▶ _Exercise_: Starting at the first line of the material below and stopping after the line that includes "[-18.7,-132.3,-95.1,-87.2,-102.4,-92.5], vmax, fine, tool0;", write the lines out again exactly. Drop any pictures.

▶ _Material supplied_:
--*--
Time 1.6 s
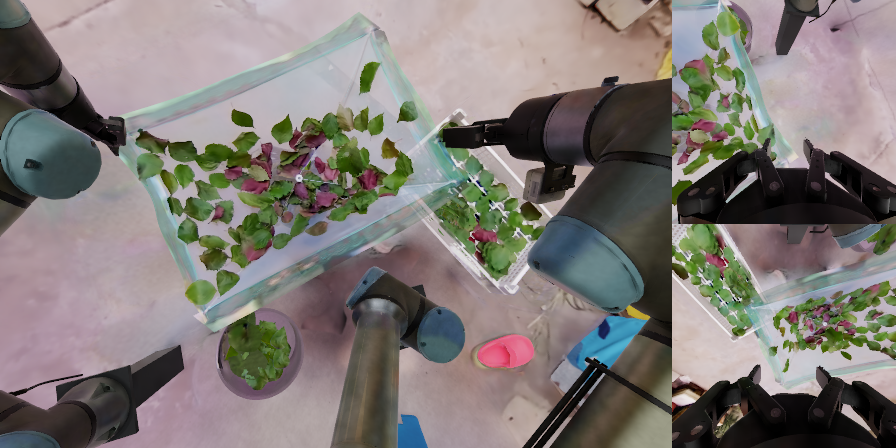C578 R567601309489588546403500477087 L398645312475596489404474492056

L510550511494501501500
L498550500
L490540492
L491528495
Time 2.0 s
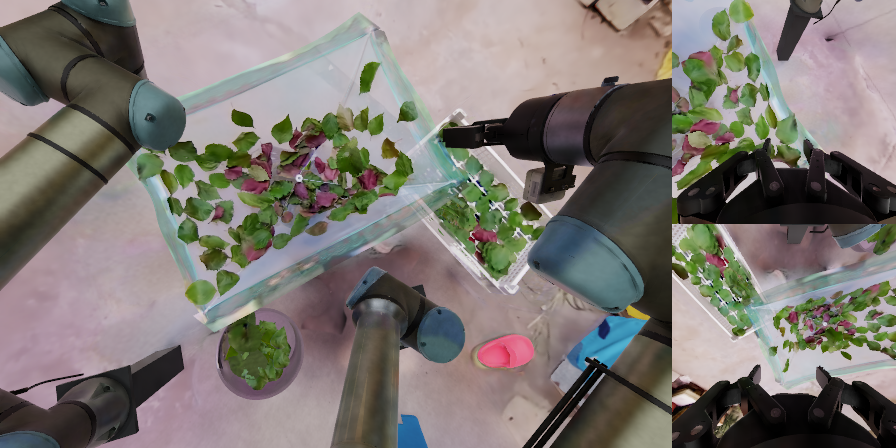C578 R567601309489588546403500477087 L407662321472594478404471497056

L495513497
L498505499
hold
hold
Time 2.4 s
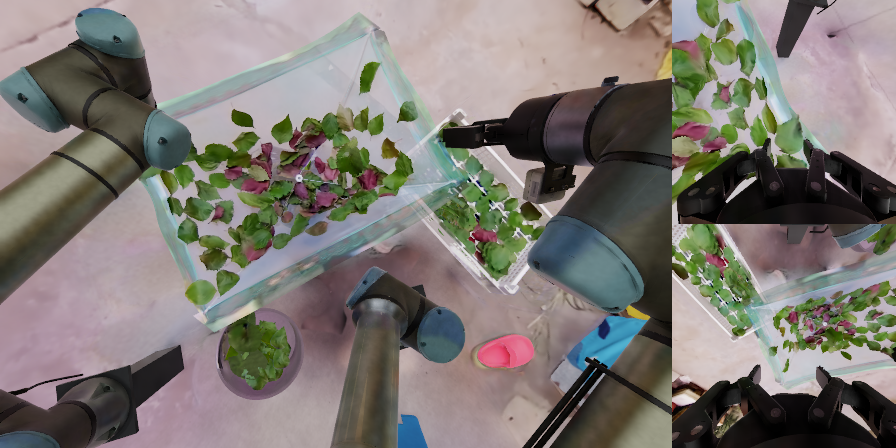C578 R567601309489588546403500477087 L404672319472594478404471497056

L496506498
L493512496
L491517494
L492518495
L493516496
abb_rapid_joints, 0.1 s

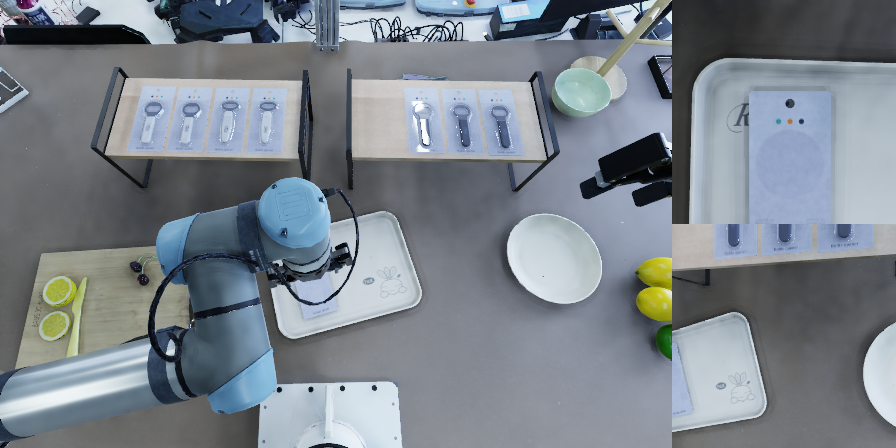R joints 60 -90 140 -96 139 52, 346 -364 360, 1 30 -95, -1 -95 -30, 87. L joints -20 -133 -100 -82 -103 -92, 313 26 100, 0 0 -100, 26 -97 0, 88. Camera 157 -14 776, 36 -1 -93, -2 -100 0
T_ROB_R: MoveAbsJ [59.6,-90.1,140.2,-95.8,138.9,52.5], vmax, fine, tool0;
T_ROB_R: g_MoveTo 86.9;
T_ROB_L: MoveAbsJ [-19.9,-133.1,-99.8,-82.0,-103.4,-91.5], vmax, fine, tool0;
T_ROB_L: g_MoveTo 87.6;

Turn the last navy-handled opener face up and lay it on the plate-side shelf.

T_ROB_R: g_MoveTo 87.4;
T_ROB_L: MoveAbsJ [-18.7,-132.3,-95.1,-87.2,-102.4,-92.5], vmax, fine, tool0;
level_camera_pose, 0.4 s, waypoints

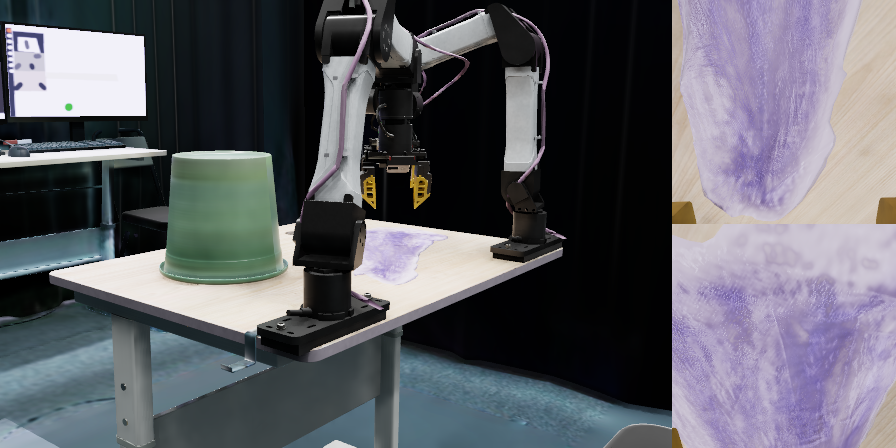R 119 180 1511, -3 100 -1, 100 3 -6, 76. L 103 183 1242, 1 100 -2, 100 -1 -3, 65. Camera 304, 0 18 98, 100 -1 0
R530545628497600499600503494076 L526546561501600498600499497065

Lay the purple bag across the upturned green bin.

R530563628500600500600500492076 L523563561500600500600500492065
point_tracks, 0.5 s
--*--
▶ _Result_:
Time 1.6 s
C578 R567601309489588546403500477087 L398645312475596489404474492056

L510550511494501501500
L498550500
L490540492
L491528495
Time 2.0 s
C578 R567601309489588546403500477087 L407662321472594478404471497056

L495513497
L498505499
hold
hold
Time 2.4 s
C578 R567601309489588546403500477087 L404672319472594478404471497056

L496506498
L493512496
L491517494
L492518495
L493516496
abb_rapid_joints, 0.1 s

R joints 60 -90 140 -96 139 52, 346 -364 360, 1 30 -95, -1 -95 -30, 87. L joints -20 -133 -100 -82 -103 -92, 313 26 100, 0 0 -100, 26 -97 0, 88. Camera 157 -14 776, 36 -1 -93, -2 -100 0
T_ROB_R: MoveAbsJ [59.6,-90.1,140.2,-95.8,138.9,52.5], vmax, fine, tool0;
T_ROB_R: g_MoveTo 86.9;
T_ROB_L: MoveAbsJ [-19.9,-133.1,-99.8,-82.0,-103.4,-91.5], vmax, fine, tool0;
T_ROB_L: g_MoveTo 87.6;

Turn the last navy-handled opener face up and lay it on the plate-side shelf.

T_ROB_R: g_MoveTo 87.4;
T_ROB_L: MoveAbsJ [-18.7,-132.3,-95.1,-87.2,-102.4,-92.5], vmax, fine, tool0;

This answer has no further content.